For me, dealing with my mental illness took putting everything else in my life on hold. I first spent a month at a partial hospitalization program during my senior year of high school and dropped half my classes upon my return. Then, in my sophomore year of college, I took time off to go to residential treatment for my eating disorder. I resisted going each time, believing I wasn’t sick enough. Sure, I had issues, but there were other people who had it far worse. I had never actually tried to commit suicide, and I wasn’t even emaciated anymore, but there is no barometer to measure how sick someone is, and in many ways, I was on the brink of death. 

If you feel like what you are doing isn’t working, if you feel like life feels bad more than it feels good, then it’s time to do something different. Don’t wait until you are too sick, or until it’s too late. Taking time off can feel scary, I know, but we have to take the time to take care of ourselves.

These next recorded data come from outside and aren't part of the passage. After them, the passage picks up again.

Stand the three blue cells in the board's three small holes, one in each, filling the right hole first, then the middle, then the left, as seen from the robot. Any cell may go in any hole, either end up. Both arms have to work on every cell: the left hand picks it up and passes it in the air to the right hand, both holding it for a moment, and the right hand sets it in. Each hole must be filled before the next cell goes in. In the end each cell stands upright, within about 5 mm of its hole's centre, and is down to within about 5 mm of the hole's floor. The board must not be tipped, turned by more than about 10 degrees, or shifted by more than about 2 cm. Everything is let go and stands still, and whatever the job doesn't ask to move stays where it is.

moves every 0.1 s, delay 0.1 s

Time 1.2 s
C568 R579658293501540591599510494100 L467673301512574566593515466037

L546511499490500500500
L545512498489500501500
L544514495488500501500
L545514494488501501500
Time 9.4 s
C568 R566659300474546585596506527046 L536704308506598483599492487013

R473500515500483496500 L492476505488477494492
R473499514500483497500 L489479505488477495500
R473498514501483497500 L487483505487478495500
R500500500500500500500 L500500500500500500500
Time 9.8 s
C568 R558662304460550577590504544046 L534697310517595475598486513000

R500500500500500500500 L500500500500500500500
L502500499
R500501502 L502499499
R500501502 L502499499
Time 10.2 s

Unfortunately, the biggest reason for not receiving mental health treatment is cost barriers. This is a devastating reality, but even if this is the case, I urge you to still try because you don’t know what options might be available until you look. Most people don’t seek help because they don’t know where to go or they don’t have enough time. But I encourage you to reach out to Student Health and Wellness (SHAW), talk to your doctor, check out the Virtual Care Group or send me an e-mail. This is worth figuring out, I promise. 

I fear that time is the single biggest reason Grinnellians don’t get help. It was for me. How could I possibly fit therapy into my schedule? And taking time off from school to go to treatment didn’t feel like an option. I didn’t want to put my life on hold. I didn’t want to miss out. I learned that by not taking time off to heal and get the tools that I needed, I missed a lot more. If you aren’t in therapy, go to SHAW. If you are, talk to your therapist about other options.

Your mental health must take priority. I promise you that you will not be able to cure cancer or solve world hunger, or do any of the other things Grinnellians do, if you are deeply depressed. Living with mental illness causes us to miss out on laughs and smiles and connection and joy on a daily basis. You deserve all of these things, so please, do what you need to take care of you. And if that means taking time off, then do it. Taking time off doesn’t always mean going to residential treatment (although for some it might and there is no shame in that), but it might mean dropping an activity or a class so that you have time to go to therapy or go to support groups. 

Often, we are so afraid of missing out, but that only results in us only half living the moments we do have. Missing small moments now will ensure that we have more rich, full, beautiful moments. Don’t settle for a life half-lived in the confines of your mental illness. Take the time you need now.